In 2011, the withered remains of Europe’s first defense union were taken to the European Union (EU) and given a quiet funeral.

The Western European Union (WEU), born in 1955, was formally pronounced dead. Now that NATO and the EU had replaced its main functions, it had been reduced to the role of a third leg, which is to say it had no role at all. Now, in 2025, with the world changed in unimaginable ways, it may be time to resurrect the idea of a Europe-only defense alliance. After all, the US has made crystal clear that it won’t any longer do the heavy lifting on continental defense.

“With the collapse in US credibility, NATO’s much talked-about ‘European pillar’ has gone from an aspirational extra to an absolute necessity,” says CEPA Senior Fellow and Senior Advisor Edward Lucas.

Time is short. The US will open talks later this year with its European allies about cuts to its European forces. That makes many US generals nervous (and unhappy), but the policy drift is clear; Defense Secretary Pete Hegseth cited “stark strategic realities” forcing the US to reshuffle its worldwide deployments.

Can Europe do it alone? The answer, at least for now, is no. There are simply too many areas — including aerial refueling, air transport, and intelligence and surveillance capabilities — where it is lacking or under-resourced.
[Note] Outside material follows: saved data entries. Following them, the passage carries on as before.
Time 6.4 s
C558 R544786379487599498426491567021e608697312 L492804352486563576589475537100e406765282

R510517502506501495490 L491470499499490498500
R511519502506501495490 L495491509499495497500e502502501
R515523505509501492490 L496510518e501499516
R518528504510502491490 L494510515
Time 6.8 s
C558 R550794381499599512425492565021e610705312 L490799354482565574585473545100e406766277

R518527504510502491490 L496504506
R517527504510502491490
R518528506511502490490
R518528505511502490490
That should change as Europe aims a firehose of money at rearmament, but it will take time.

The last time Europe faced this dilemma was after World War II. It was far from clear in 1945-46 that the US would be willing to keep troops in Europe, any more than it had after World War I. Britain, the only military power in Western Europe in those years, worked intensively with France and others to agree on a system that could fight the Soviet Union.

The result was the 1948 Brussels Treaty between the UK, France, and the Benelux countries, which included an unambiguous commitment to mutual defense. West Germany and Italy joined later.

Now that Vladimir Putin may already be eyeing his next incursion west, Europe once again faces a threat from an expansionist and imperialist Kremlin.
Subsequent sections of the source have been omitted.